Training

Dishing Out A Strong Dose Of Reality

In uncertain times, it's easy for salespeople to play the 'blame game.' As a leader, your duty is to focus people on what they can control, to strip them of excuses they use as a 'loser's limp' to explain away their lack of achievement and to dish out a dose of reality that hits them between the eyes that they are accountable for their lack of success and for their lives, period. Use the following thoughts at your next meeting or during one-on-one coaching sessions to focus your people on results.

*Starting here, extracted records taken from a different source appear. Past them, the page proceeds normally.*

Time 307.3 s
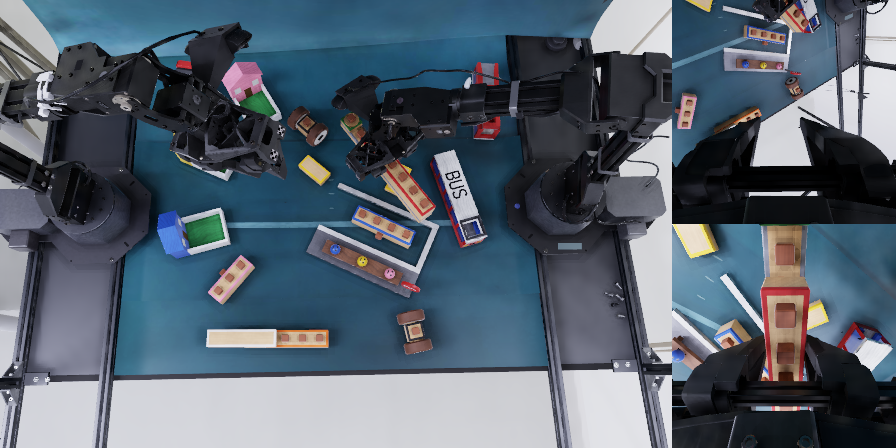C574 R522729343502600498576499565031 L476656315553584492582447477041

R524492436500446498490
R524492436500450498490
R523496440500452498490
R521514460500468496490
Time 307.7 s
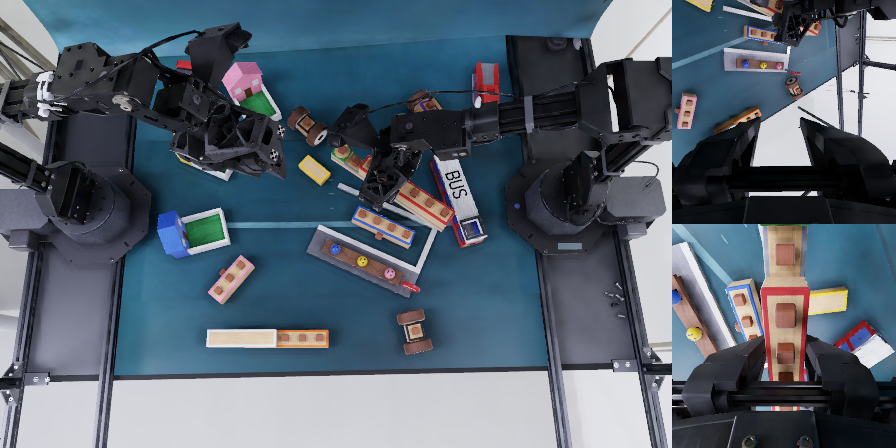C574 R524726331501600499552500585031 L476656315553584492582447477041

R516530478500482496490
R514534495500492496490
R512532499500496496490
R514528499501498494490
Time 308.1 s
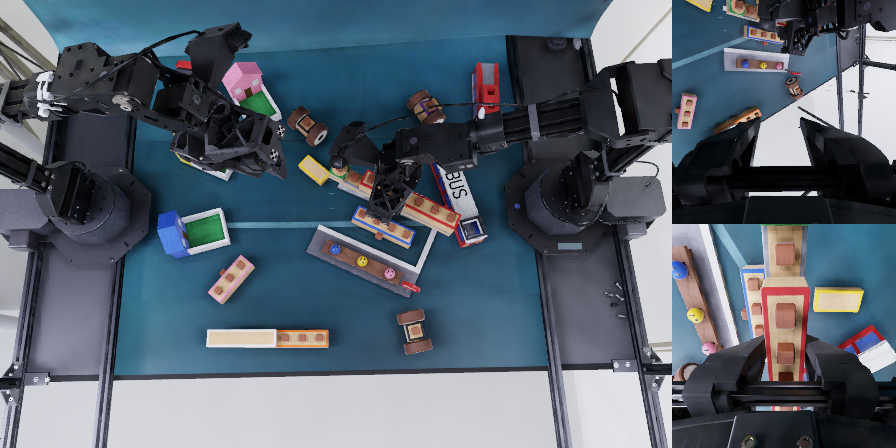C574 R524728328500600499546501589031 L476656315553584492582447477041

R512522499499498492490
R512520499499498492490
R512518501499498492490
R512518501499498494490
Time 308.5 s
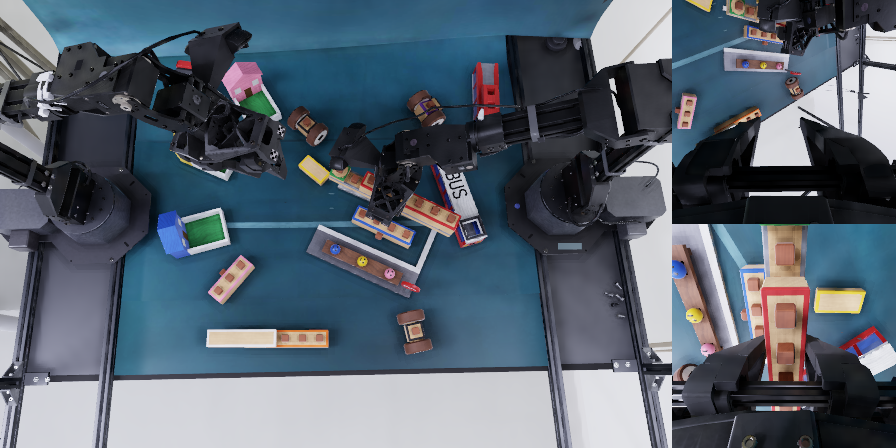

1. When you choose the behavior, you choose the consequences. In other words, what they sow, they reap. And the crop of sales they are reaping today is a reflection of seeds they've sown in past days, weeks and months in the following areas: developing skills, setting and confirming appointments, follow-up with working customers, follow-up with sold customers, asking for referrals every chance they get and prospecting for new customers. You might also point out the seeds they're sowing in those areas today will show up in their harvest in coming weeks and months. It's time they stop blaming bad luck, bad managers, 'flaky' customers and inventory shortages, and create the discipline to do the right thing every day so they earn the right consequences. The secret to success lies in their daily routine; and today is giving them a good readout of how well they did yesterday. Tomorrow will give a good readout of how they do today. They must accept responsibility for how their behavior creates their consequences, or they will misdiagnose and mistreat every problem in their career and life.

2. If what they're doing is not working, they must change it. Hitting two buckets of balls instead of one will not improve your golf game until you fix your swing. Thus, if your people are working long and hard but not getting results, it may be time to change their 'swing'. Remember: if at first you don't succeed, find out why before you try again.

3. People cannot be allowed to pretend they are not failing when they are. Sweeping your people's problems under a rug with hopes they go away or fix themselves is delusion. Pretending there is no problem is easier because people can go on feeling like they're not losers even though they're not getting what they want, but you cannot allow your people to live in this state of denial. Push their problems to center stage and deal with them. You must get your people to deal with what is really happening, not with what they wish were happening.

4. Does the person have a real strategy, or are they just stumbling through life reacting and improvising, hoping it all works out? Goal setting without a strategy is hallucination. Your people need to get real and form a strategy for their personal and work life. Goals with strategies create focus and increase persistence. People who make it big in life end up somewhere on purpose; they don't leave it to chance. These people are the ones with bold goals and real plans to get there. Shake your people into reality and stop letting them bob along, hands in pockets, taking whatever comes their way all the while, whining about what they don't have.

Your people must know in no uncertain terms, where they stand. You owe this to them. Teach them to accept responsibility for their actions, results and their life. Failure is not an accident. Hold them accountable. Get in their face with tough love, and teach that in your workplace, passengers are not permitted, only drivers.